As can be seen from the table, the embodiment group controls the lap joint to enter the cover at 500 ℃ and 480 ℃, closes all the heat preservation covers after entering the cover, closes all the fans, reduces the strength of the obtained steel for the gas-shielded welding wire to 750MPa of 680 and 980MPa of tensile strength of the comparison example group, can directly draw, does not need annealing treatment in the subsequent drawing process, depends on the existing production line, breaks through the traditional welding wire slow cooling process scheme, solves the problem that a 70 kg-grade gas-shielded welding wire steel user can draw and wire only needs annealing treatment in advance, and greatly reduces the production cost of the user

It is noted that, in this document, relational terms such as "first" and "second," and the like, may be used solely to distinguish one entity or action from another entity or action without necessarily requiring or implying any actual such relationship or order between such entities or actions. Also, the terms "comprises," "comprising," or any other variation thereof, are intended to cover a non-exclusive inclusion, such that a process, method, article, or apparatus that comprises a list of elements does not include only those elements but may include other elements not expressly listed or inherent to such process, method, article, or apparatus. Without further limitation, an element defined by the phrase "comprising an … …" does not exclude the presence of other identical elements in a process, method, article, or apparatus that comprises the element.

The above description is merely illustrative of particular embodiments of the invention that enable those skilled in the art to understand or practice the invention. Various modifications to these embodiments will be readily apparent to those skilled in the art, and the generic principles defined herein may be applied to other embodiments without departing from the spirit or scope of the invention.
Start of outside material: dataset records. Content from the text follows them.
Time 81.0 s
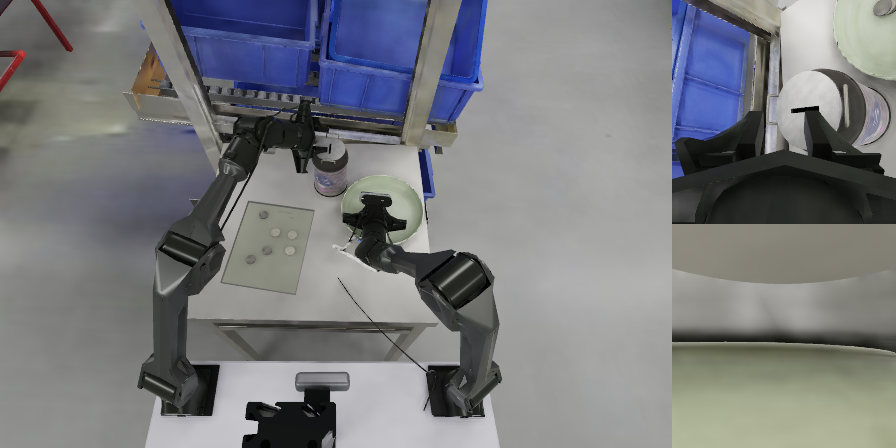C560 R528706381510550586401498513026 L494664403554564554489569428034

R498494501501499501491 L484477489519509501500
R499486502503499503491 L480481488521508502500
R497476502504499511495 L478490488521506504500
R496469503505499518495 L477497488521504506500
Thus, the present invention is not intended to be limited to the embodiments shown herein but is to be accorded the widest scope consistent with the principles and novel features disclosed herein.

Claims

1. A production method for improving the drawing performance of steel for a 70 kg-grade gas shielded welding wire is characterized by comprising the following steps:

spinning the blank to obtain a loose coil;

carrying out Stelmor cooling on the uncoiled coil to control the temperature of the uncoiled coil so as to obtain 70kg grade steel for the gas shielded welding wire; wherein the step of Steinmo cooling comprises the step of entering a heat-preservation cover, the temperature of the heat-preservation cover entering the overlap joint is 480-500 ℃, and the temperature of the heat-preservation cover entering the non-overlap joint is 430-450 ℃.
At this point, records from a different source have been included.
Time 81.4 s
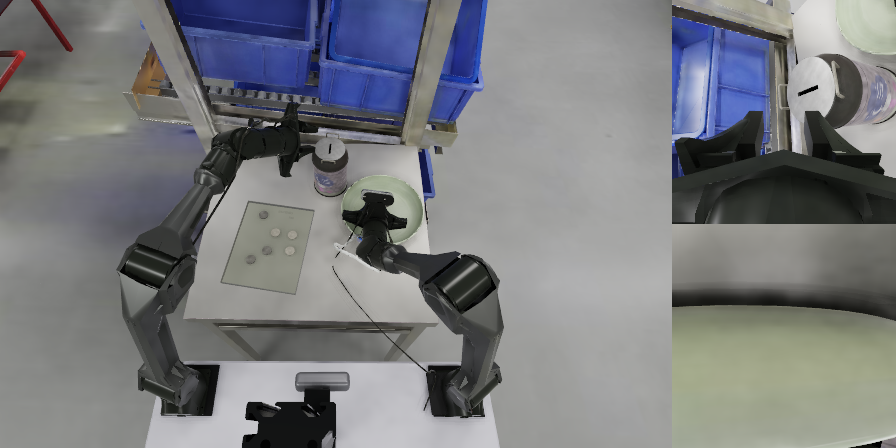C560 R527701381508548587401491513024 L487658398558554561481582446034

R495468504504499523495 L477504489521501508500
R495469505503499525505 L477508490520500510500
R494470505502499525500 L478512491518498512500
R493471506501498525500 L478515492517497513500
2. The method according to claim 1, wherein the spinning temperature is 800-830 ℃.

3. The method according to claim 1, wherein the opening degree of the fan at the position corresponding to the heat-preserving cover is 20-50%, and the air volume of the fan is 40000-100000 m³/h。

4. The method according to claim 1, wherein the cooling rate in the heat-insulating cover is 0.2-0.3 ℃/s.
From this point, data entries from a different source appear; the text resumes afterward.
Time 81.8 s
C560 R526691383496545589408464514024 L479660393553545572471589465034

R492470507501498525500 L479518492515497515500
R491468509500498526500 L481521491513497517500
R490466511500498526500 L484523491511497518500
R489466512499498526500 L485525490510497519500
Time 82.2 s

5. The method according to claim 1, wherein in the stelmor cooling, the velocity of the roller table is 0.10-0.13 m/s.

6. Method according to claim 5, wherein the roller table comprises at least 12 segments, wherein the speed of a first segment of the roller table is lower than the speed of the remaining segments of the roller table.

7. A grade 70kg gas shield welding wire steel prepared by the method of any one of claims 1 to 6, wherein the chemical composition of the grade 70kg gas shield welding wire steel comprises the following components in percentage by mass: c: 0.06-0.10%, Si: 0.40-0.60%, Mn: 1.60-1.80%, P is less than or equal to 0.015%, S: 0.008-0.012%, Ni: 1.20-1.40%, Mo: 0.40-0.60%, and the balance of iron and inevitable impurities.

8. The steel for a grade 70kg gas shielded welding wire according to claim 7, wherein the metallographic structure of the steel for a grade 70kg gas shielded welding wire is a bainite structure.

9. The steel for the grade 70kg gas shielded welding wire as defined in claim 1, wherein the tensile strength of the steel for the grade 70kg gas shielded welding wire is 680-750 Mpa.